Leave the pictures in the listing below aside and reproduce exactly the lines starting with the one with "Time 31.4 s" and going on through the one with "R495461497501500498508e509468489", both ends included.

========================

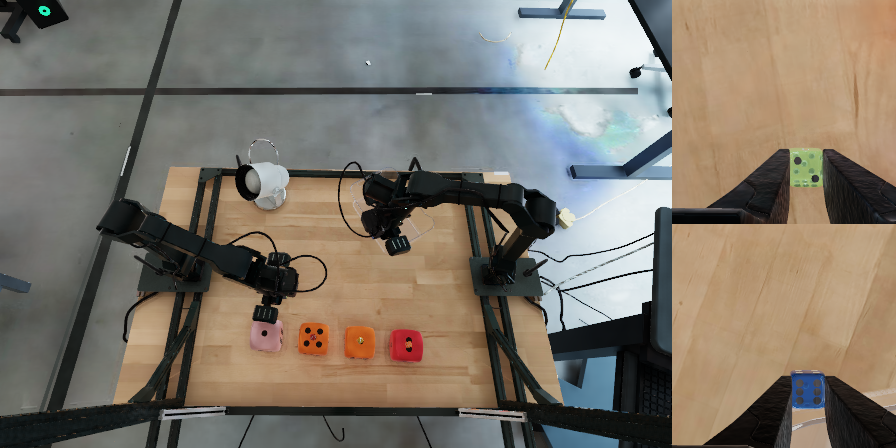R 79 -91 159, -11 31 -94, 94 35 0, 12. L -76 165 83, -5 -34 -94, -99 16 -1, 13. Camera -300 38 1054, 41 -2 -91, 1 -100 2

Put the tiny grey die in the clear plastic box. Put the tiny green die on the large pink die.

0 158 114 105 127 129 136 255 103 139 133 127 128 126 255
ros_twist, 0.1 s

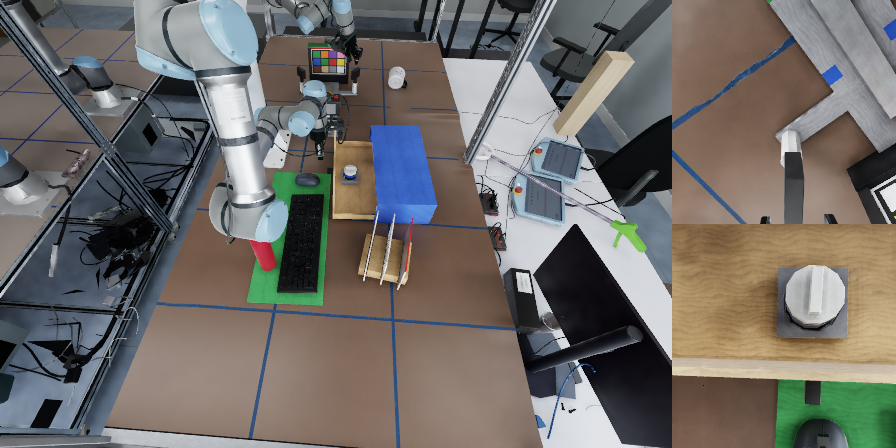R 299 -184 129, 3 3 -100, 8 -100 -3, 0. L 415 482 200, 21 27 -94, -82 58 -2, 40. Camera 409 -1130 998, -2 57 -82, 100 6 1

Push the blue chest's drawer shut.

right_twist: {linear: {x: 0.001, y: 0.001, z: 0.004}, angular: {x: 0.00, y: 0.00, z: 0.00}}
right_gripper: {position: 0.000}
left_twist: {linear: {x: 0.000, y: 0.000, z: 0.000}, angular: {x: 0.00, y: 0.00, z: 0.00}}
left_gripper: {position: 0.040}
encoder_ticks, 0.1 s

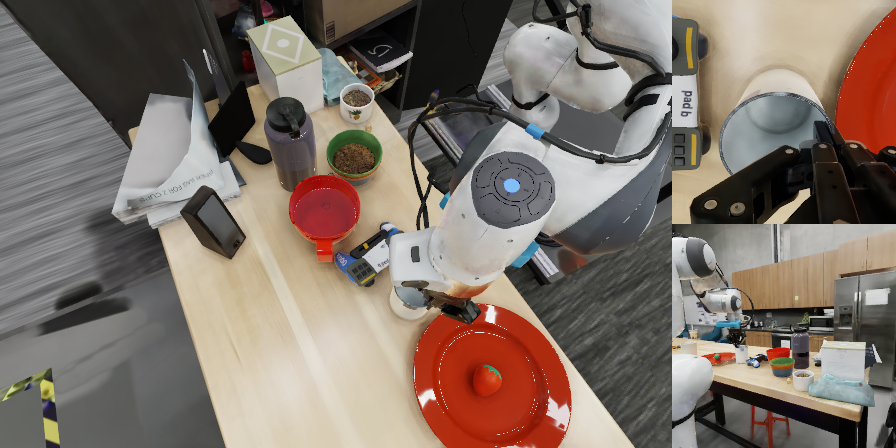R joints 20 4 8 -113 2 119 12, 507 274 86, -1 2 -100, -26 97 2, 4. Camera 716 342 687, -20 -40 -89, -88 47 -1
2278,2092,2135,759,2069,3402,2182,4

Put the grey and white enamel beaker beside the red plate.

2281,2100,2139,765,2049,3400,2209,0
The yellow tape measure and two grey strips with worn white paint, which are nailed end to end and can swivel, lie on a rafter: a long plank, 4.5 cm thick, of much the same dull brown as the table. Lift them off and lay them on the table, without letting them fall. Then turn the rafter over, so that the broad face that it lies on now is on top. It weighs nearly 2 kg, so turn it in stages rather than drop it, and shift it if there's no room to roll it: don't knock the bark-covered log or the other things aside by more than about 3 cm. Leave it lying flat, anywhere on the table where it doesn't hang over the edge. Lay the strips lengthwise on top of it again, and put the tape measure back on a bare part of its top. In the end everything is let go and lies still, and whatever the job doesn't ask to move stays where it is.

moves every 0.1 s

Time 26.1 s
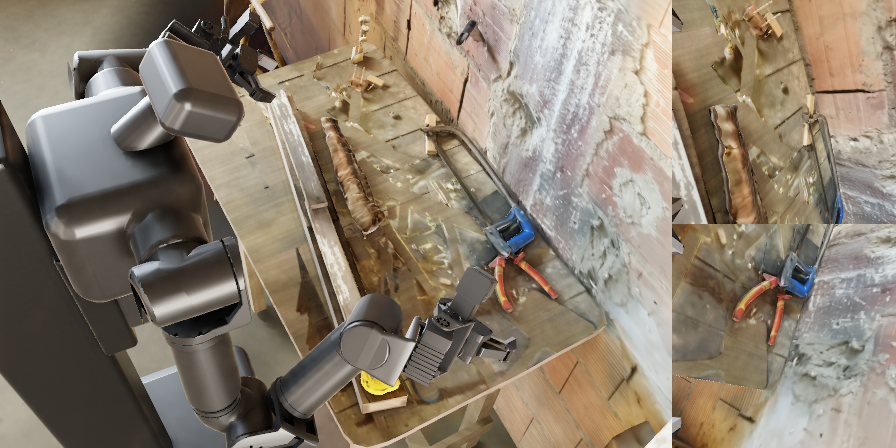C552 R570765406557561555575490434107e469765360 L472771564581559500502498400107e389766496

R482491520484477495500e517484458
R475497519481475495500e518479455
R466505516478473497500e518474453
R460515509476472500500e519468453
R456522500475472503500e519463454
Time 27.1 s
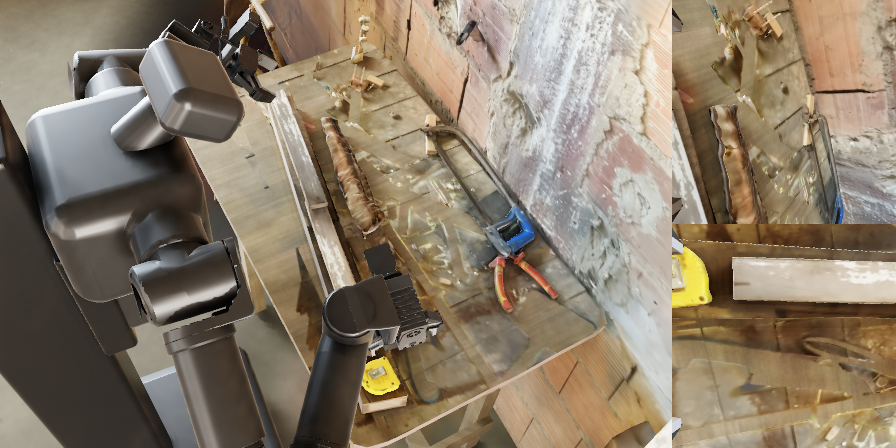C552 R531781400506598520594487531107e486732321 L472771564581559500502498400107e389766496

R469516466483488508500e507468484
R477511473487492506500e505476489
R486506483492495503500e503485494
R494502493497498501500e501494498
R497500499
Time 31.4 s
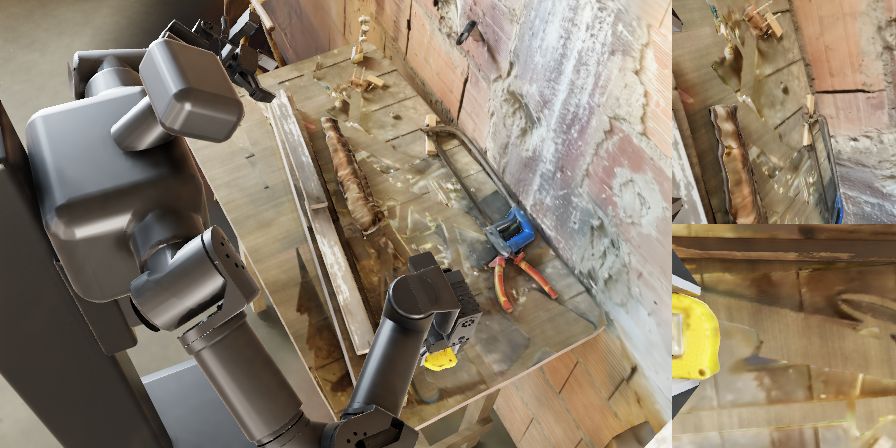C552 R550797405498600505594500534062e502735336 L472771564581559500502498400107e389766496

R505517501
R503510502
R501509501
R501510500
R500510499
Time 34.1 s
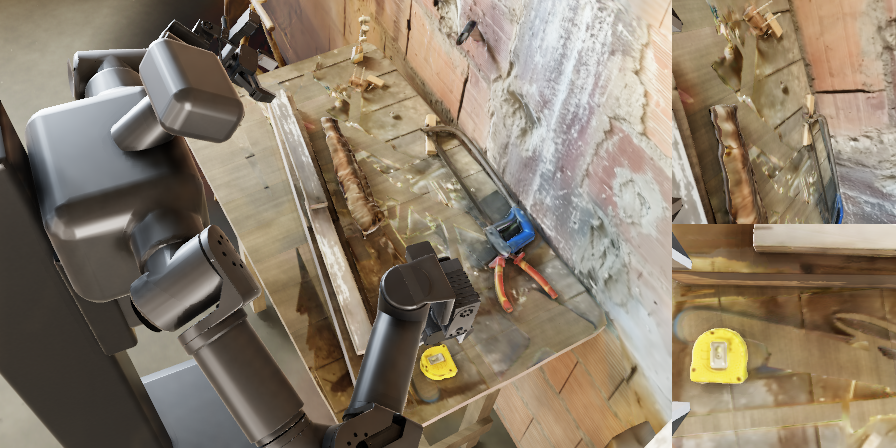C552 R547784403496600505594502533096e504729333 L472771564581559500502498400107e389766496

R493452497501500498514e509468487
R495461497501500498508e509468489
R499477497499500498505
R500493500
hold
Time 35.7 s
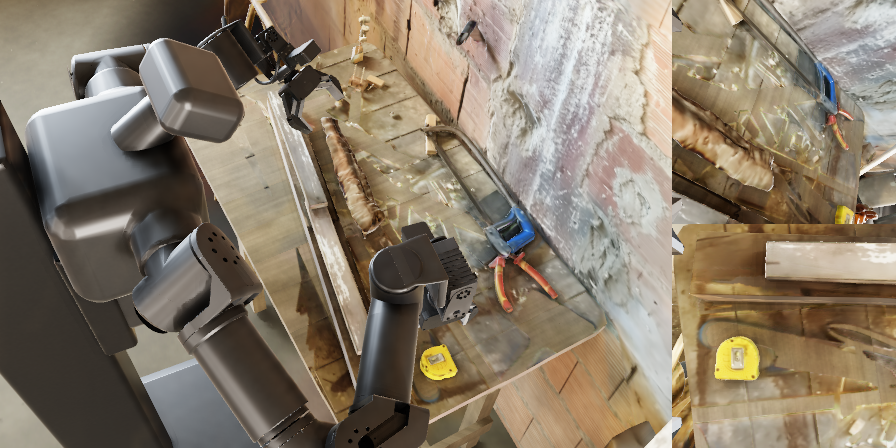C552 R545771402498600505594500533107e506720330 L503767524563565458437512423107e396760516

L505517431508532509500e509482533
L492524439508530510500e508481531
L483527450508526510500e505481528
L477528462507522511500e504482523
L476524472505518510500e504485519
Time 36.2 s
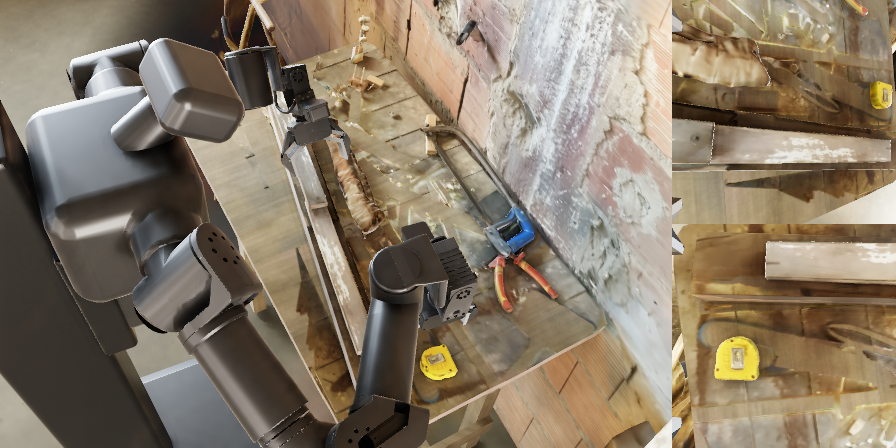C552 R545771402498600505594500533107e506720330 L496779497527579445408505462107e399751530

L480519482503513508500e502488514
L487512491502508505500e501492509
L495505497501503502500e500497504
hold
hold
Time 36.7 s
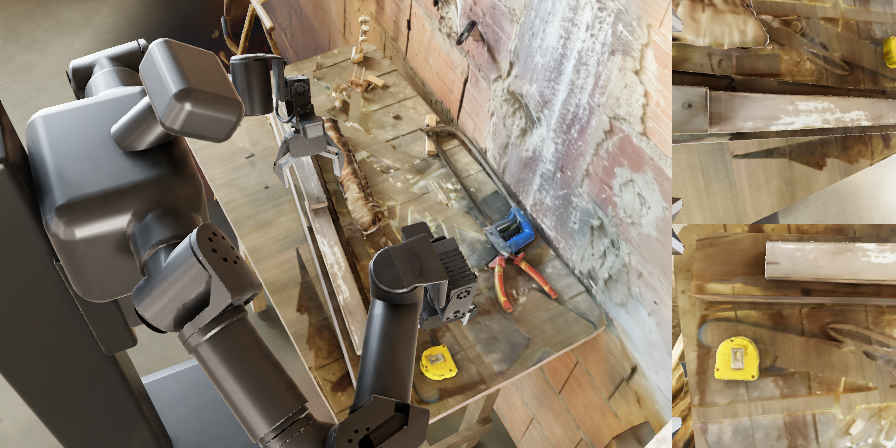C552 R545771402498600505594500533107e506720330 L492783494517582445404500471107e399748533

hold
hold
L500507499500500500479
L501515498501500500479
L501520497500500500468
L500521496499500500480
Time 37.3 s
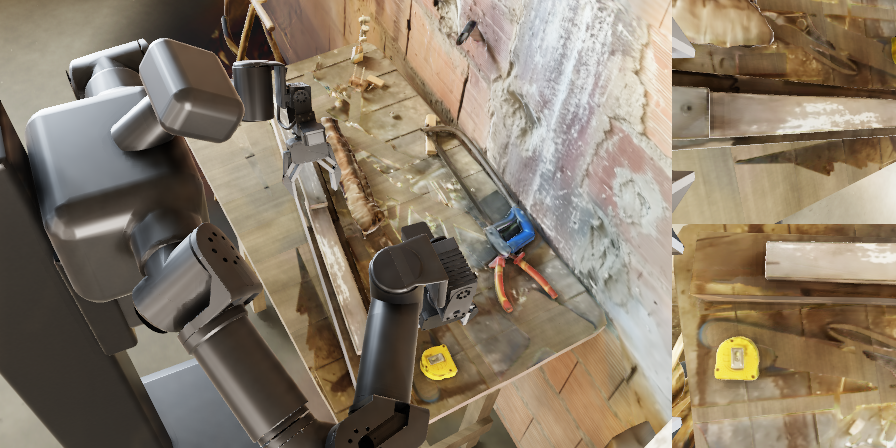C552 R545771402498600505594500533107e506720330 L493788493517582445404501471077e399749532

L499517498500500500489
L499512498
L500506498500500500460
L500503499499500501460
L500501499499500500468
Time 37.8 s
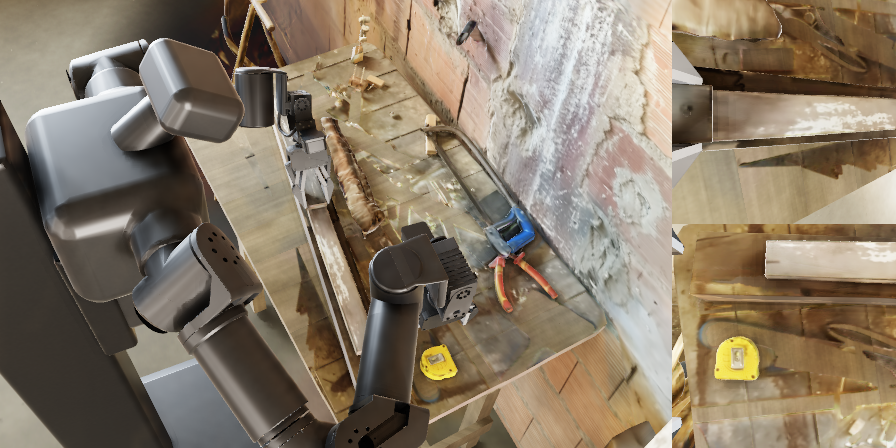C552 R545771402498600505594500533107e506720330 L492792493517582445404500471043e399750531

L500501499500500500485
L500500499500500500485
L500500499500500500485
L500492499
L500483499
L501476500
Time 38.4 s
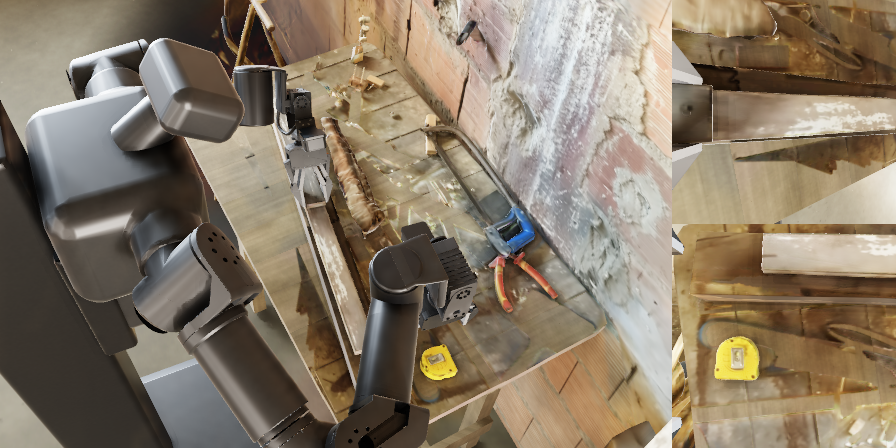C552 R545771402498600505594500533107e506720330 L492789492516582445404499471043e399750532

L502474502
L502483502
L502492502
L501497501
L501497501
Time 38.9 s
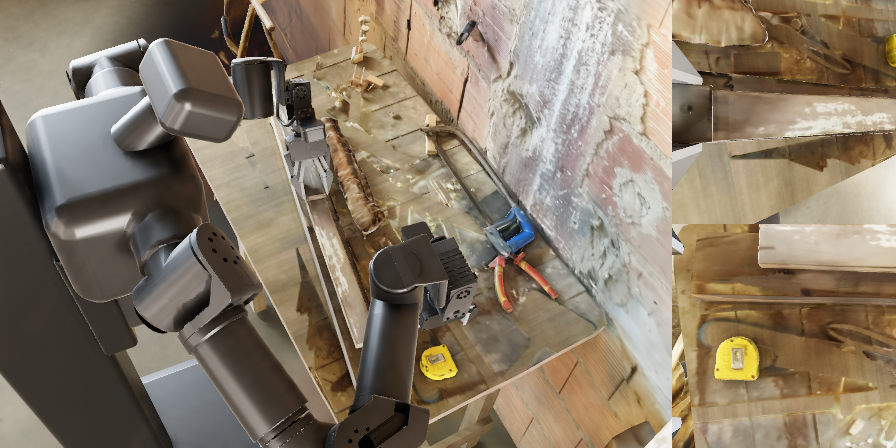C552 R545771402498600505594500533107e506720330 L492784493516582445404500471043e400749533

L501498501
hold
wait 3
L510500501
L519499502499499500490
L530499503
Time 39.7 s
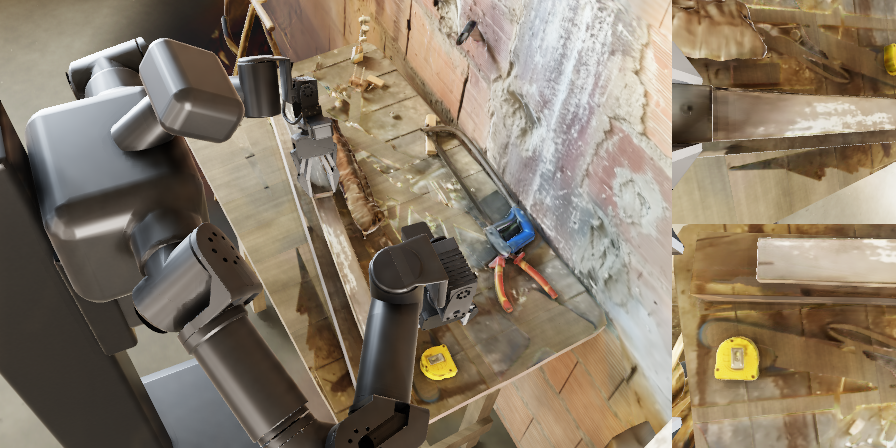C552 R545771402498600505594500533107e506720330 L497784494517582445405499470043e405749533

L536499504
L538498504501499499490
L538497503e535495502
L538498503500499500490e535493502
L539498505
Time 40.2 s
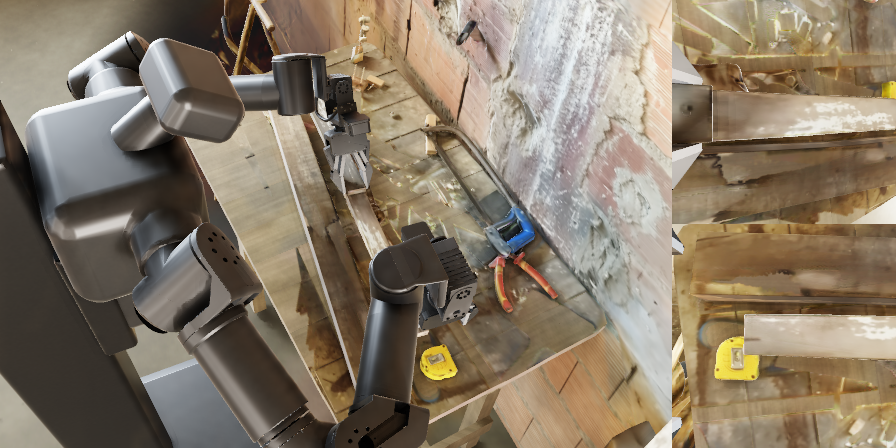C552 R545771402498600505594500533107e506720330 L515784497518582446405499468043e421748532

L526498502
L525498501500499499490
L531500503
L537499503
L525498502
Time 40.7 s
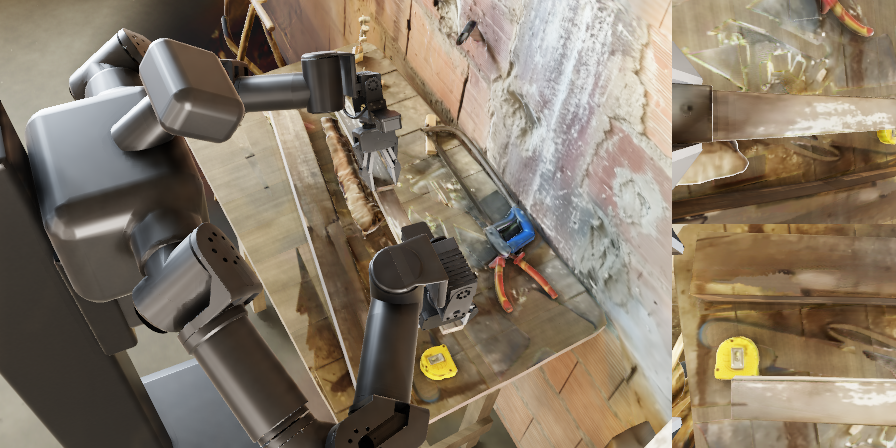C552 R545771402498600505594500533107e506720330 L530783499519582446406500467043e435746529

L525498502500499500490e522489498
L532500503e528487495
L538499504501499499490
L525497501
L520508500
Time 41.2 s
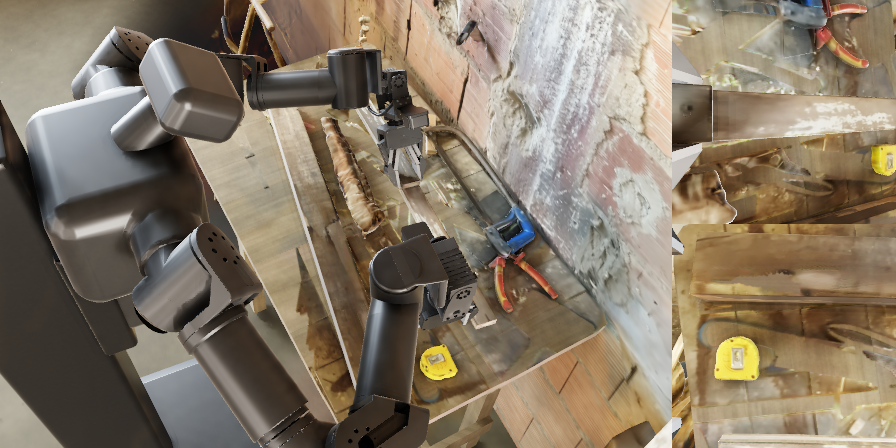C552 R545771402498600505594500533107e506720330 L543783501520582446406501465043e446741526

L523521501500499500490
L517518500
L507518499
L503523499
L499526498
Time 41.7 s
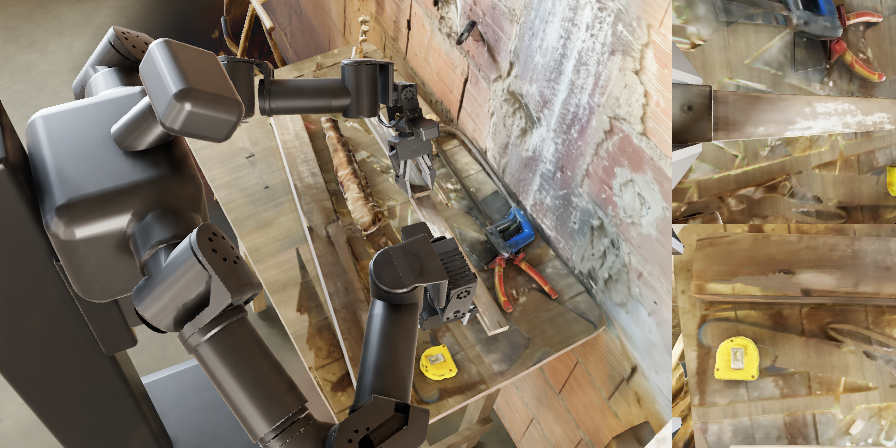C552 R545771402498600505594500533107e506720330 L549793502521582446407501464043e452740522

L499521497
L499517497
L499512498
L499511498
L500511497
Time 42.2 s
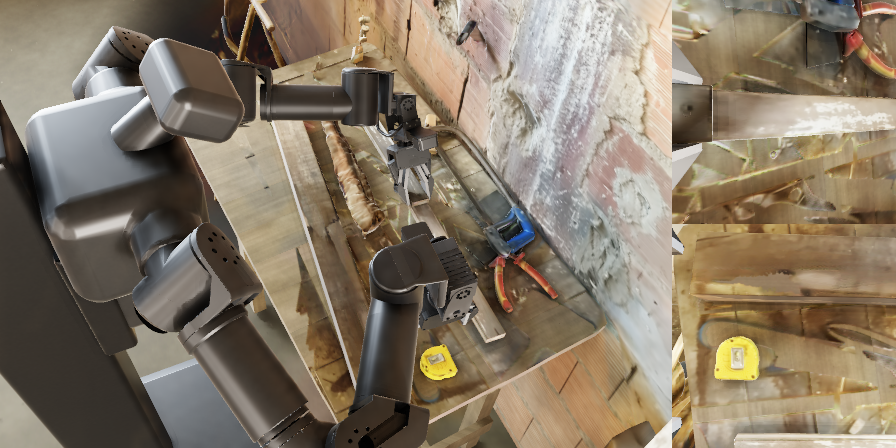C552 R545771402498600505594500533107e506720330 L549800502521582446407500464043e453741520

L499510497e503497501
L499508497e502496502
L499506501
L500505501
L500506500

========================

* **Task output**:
Time 31.4 s
C552 R550797405498600505594500534062e502735336 L472771564581559500502498400107e389766496

R505517501
R503510502
R501509501
R501510500
R500510499
Time 34.1 s
C552 R547784403496600505594502533096e504729333 L472771564581559500502498400107e389766496

R493452497501500498514e509468487
R495461497501500498508e509468489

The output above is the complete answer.